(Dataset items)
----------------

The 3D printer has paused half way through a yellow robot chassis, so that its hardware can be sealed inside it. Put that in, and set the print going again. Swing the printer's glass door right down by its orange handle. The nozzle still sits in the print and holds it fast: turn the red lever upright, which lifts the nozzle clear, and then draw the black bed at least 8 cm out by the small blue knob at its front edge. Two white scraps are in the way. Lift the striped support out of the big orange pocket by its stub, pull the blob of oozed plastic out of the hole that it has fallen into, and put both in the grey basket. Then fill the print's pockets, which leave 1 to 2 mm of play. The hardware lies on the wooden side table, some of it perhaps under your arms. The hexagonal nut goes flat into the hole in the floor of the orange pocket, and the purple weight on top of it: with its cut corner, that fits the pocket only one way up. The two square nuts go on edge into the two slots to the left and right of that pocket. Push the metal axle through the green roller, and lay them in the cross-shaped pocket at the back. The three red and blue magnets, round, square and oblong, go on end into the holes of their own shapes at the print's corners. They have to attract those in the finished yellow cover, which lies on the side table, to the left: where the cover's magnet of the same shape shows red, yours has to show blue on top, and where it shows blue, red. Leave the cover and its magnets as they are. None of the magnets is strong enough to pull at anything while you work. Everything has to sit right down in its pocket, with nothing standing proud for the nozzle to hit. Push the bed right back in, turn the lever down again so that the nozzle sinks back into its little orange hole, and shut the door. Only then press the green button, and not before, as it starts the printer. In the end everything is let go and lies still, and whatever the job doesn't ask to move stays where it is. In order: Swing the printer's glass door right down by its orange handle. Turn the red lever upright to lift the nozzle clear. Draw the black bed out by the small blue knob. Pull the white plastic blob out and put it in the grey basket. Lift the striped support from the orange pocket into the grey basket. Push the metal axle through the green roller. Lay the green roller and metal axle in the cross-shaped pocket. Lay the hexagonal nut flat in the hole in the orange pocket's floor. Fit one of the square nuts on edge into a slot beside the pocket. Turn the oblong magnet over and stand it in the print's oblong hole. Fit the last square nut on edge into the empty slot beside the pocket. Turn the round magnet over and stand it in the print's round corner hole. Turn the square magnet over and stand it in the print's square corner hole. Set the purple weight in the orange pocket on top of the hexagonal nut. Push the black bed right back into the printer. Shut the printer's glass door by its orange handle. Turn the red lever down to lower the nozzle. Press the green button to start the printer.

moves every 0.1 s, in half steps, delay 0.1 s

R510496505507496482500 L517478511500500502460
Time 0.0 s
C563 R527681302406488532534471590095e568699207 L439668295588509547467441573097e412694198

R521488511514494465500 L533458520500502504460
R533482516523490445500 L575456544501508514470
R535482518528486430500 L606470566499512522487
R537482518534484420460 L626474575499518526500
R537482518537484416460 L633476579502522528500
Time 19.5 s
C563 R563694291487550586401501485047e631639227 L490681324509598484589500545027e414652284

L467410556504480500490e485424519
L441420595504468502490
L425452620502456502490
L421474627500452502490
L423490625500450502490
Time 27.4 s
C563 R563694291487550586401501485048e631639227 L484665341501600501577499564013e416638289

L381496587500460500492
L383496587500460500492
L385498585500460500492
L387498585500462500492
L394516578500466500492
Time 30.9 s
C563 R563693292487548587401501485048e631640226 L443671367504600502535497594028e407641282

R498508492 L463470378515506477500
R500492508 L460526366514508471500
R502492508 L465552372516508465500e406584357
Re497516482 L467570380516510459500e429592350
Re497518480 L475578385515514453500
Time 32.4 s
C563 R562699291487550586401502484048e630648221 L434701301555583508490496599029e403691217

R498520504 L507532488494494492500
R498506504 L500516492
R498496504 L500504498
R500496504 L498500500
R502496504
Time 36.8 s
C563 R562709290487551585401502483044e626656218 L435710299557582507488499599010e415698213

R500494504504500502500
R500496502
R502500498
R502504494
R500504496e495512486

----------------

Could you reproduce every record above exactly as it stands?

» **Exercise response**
The 3D printer has paused half way through a yellow robot chassis, so that its hardware can be sealed inside it. Put that in, and set the print going again. Swing the printer's glass door right down by its orange handle. The nozzle still sits in the print and holds it fast: turn the red lever upright, which lifts the nozzle clear, and then draw the black bed at least 8 cm out by the small blue knob at its front edge. Two white scraps are in the way. Lift the striped support out of the big orange pocket by its stub, pull the blob of oozed plastic out of the hole that it has fallen into, and put both in the grey basket. Then fill the print's pockets, which leave 1 to 2 mm of play. The hardware lies on the wooden side table, some of it perhaps under your arms. The hexagonal nut goes flat into the hole in the floor of the orange pocket, and the purple weight on top of it: with its cut corner, that fits the pocket only one way up. The two square nuts go on edge into the two slots to the left and right of that pocket. Push the metal axle through the green roller, and lay them in the cross-shaped pocket at the back. The three red and blue magnets, round, square and oblong, go on end into the holes of their own shapes at the print's corners. They have to attract those in the finished yellow cover, which lies on the side table, to the left: where the cover's magnet of the same shape shows red, yours has to show blue on top, and where it shows blue, red. Leave the cover and its magnets as they are. None of the magnets is strong enough to pull at anything while you work. Everything has to sit right down in its pocket, with nothing standing proud for the nozzle to hit. Push the bed right back in, turn the lever down again so that the nozzle sinks back into its little orange hole, and shut the door. Only then press the green button, and not before, as it starts the printer. In the end everything is let go and lies still, and whatever the job doesn't ask to move stays where it is. In order: Swing the printer's glass door right down by its orange handle. Turn the red lever upright to lift the nozzle clear. Draw the black bed out by the small blue knob. Pull the white plastic blob out and put it in the grey basket. Lift the striped support from the orange pocket into the grey basket. Push the metal axle through the green roller. Lay the green roller and metal axle in the cross-shaped pocket. Lay the hexagonal nut flat in the hole in the orange pocket's floor. Fit one of the square nuts on edge into a slot beside the pocket. Turn the oblong magnet over and stand it in the print's oblong hole. Fit the last square nut on edge into the empty slot beside the pocket. Turn the round magnet over and stand it in the print's round corner hole. Turn the square magnet over and stand it in the print's square corner hole. Set the purple weight in the orange pocket on top of the hexagonal nut. Push the black bed right back into the printer. Shut the printer's glass door by its orange handle. Turn the red lever down to lower the nozzle. Press the green button to start the printer.

moves every 0.1 s, in half steps, delay 0.1 s

R510496505507496482500 L517478511500500502460
Time 0.0 s
C563 R527681302406488532534471590095e568699207 L439668295588509547467441573097e412694198

R521488511514494465500 L533458520500502504460
R533482516523490445500 L575456544501508514470
R535482518528486430500 L606470566499512522487
R537482518534484420460 L626474575499518526500
R537482518537484416460 L633476579502522528500
Time 19.5 s
C563 R563694291487550586401501485047e631639227 L490681324509598484589500545027e414652284

L467410556504480500490e485424519
L441420595504468502490
L425452620502456502490
L421474627500452502490
L423490625500450502490
Time 27.4 s
C563 R563694291487550586401501485048e631639227 L484665341501600501577499564013e416638289

L381496587500460500492
L383496587500460500492
L385498585500460500492
L387498585500462500492
L394516578500466500492
Time 30.9 s
C563 R563693292487548587401501485048e631640226 L443671367504600502535497594028e407641282

R498508492 L463470378515506477500
R500492508 L460526366514508471500
R502492508 L465552372516508465500e406584357
Re497516482 L467570380516510459500e429592350
Re497518480 L475578385515514453500
Time 32.4 s
C563 R562699291487550586401502484048e630648221 L434701301555583508490496599029e403691217

R498520504 L507532488494494492500
R498506504 L500516492
R498496504 L500504498
R500496504 L498500500
R502496504
Time 36.8 s
C563 R562709290487551585401502483044e626656218 L435710299557582507488499599010e415698213

R500494504504500502500
R500496502
R502500498
R502504494
R500504496e495512486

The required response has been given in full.